Once the opening scan finishes, click on Scan (again, before scanning, make sure all other running programs are closed and no other actions like a scheduled antivirus scan will occur while this scan completes. Also do not use your computer during the scan).

When completed, click on the Copy button and rightclick on your Desktop, choose "New" > Text document. Once the file is created, open it and rightclick again and choose Paste. Copy the information and post it here please.

-----------

Open Gmer again.
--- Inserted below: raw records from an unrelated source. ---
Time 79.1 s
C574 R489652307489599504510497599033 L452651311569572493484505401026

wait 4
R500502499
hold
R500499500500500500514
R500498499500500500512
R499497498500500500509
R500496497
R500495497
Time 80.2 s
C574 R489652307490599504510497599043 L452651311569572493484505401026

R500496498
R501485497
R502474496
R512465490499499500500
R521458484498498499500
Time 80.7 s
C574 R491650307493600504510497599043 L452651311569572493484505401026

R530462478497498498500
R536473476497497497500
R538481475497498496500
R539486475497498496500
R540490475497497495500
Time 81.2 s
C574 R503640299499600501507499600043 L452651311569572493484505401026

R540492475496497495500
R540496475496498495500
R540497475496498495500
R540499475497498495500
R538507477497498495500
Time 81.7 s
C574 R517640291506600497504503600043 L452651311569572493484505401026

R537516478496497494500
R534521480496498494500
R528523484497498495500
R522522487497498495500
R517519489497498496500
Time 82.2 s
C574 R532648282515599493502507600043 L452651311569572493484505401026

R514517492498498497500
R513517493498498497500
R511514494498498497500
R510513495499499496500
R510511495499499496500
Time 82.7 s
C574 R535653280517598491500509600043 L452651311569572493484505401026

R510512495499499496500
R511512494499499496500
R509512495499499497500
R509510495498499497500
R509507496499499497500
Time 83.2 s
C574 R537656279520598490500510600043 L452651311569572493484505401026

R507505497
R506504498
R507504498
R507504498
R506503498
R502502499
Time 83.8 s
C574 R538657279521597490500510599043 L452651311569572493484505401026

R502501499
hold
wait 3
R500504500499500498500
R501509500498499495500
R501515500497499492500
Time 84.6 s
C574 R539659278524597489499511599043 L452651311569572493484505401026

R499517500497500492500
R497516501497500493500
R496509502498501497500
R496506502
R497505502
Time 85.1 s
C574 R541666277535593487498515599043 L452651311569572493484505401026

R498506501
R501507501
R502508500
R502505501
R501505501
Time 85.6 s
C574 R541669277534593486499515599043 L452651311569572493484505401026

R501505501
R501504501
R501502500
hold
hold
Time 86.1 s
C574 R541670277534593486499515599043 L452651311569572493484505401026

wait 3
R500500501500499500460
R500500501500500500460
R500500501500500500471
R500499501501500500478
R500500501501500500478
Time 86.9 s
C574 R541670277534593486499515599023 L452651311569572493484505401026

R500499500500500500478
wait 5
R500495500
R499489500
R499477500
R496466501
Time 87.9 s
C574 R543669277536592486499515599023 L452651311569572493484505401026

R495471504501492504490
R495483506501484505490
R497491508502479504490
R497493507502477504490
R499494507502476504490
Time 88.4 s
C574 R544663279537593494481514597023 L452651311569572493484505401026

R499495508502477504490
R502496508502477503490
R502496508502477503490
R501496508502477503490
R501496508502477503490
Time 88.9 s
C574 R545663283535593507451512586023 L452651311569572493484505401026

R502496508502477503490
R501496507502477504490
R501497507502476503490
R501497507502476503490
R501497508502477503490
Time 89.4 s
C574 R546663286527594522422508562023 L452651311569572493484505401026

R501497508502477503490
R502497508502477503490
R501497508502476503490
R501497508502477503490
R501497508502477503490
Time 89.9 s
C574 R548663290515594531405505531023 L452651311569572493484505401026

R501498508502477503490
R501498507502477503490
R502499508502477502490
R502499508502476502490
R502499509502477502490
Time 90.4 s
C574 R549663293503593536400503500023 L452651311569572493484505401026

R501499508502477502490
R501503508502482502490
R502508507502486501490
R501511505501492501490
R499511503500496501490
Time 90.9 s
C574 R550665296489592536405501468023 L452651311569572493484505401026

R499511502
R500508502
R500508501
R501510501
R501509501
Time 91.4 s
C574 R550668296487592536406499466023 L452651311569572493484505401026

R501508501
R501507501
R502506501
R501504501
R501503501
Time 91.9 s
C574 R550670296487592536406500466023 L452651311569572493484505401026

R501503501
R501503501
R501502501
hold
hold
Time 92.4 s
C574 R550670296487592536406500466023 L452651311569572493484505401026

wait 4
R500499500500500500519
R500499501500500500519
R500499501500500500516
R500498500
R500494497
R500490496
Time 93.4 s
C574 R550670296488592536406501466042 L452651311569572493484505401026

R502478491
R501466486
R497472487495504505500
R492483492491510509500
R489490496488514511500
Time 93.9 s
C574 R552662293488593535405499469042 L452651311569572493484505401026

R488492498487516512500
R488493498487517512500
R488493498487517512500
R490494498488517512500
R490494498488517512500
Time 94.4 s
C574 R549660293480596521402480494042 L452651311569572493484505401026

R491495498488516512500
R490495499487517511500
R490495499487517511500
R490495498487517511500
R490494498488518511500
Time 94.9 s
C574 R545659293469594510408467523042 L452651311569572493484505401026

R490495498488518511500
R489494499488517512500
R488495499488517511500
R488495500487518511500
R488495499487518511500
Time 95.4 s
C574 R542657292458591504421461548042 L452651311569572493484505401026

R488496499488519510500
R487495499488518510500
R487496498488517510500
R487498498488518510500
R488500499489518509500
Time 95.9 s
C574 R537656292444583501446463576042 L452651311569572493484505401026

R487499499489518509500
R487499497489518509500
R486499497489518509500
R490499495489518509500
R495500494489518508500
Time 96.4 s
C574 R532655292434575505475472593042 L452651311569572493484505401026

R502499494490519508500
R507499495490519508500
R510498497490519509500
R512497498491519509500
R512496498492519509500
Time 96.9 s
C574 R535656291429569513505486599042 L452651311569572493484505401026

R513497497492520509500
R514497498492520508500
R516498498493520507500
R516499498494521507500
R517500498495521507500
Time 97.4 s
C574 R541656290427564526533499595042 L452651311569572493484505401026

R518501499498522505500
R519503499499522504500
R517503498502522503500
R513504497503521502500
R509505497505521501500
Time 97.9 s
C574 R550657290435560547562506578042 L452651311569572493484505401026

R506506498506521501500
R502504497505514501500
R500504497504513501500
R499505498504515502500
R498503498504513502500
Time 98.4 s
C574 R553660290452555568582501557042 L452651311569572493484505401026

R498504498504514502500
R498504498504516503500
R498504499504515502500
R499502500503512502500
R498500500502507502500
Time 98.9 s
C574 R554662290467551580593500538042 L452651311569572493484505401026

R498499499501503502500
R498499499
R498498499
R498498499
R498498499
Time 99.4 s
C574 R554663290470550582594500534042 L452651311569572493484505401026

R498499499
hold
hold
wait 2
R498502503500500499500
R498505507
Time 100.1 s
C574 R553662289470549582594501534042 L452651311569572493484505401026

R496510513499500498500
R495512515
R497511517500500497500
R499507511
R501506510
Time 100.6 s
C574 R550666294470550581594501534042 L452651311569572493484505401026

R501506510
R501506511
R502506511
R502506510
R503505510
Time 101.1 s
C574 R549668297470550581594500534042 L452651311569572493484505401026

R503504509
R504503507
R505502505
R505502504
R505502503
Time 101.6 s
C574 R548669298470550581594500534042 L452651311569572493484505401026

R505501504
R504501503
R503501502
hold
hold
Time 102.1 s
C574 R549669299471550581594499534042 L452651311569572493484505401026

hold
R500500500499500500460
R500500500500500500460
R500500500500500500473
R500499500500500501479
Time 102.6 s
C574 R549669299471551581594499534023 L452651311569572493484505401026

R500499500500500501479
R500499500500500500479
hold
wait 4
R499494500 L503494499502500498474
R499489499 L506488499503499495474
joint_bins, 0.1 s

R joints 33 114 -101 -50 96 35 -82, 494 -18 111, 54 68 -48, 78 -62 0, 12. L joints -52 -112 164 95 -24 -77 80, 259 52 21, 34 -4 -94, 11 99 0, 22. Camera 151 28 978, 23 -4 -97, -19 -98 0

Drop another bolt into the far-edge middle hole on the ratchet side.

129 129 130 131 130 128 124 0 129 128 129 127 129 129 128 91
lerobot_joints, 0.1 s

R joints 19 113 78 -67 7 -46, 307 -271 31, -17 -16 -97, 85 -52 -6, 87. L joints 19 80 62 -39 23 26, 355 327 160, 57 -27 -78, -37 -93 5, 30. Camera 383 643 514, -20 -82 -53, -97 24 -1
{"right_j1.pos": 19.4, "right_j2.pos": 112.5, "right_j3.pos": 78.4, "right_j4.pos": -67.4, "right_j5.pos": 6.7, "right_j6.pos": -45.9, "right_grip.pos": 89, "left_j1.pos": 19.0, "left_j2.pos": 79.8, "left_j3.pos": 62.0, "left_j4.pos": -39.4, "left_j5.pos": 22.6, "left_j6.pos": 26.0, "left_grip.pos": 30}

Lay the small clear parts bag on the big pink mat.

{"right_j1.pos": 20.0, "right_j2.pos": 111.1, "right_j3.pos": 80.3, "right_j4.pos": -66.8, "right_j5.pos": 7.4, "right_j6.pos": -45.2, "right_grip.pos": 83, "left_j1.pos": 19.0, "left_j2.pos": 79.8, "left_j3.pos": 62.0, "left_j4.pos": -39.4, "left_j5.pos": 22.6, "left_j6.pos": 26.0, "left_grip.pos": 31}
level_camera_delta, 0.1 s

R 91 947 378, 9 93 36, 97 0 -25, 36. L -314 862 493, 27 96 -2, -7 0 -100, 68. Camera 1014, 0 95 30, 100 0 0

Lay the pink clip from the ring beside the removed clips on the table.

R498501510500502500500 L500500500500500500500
Once it has completed it's opening scan, this time just right click in the white space in the display and select Options - Only non MS files. Then click Scan and allow Gmer to run a different scan. Once that completes click on the Copy button and rightclick on your Desktop, choose "New" > Text document. Once the file is created, open it and rightclick again and choose Paste. Copy the information and post it here please.

[Jintan]

Are you still having the same problems you posted on earlier?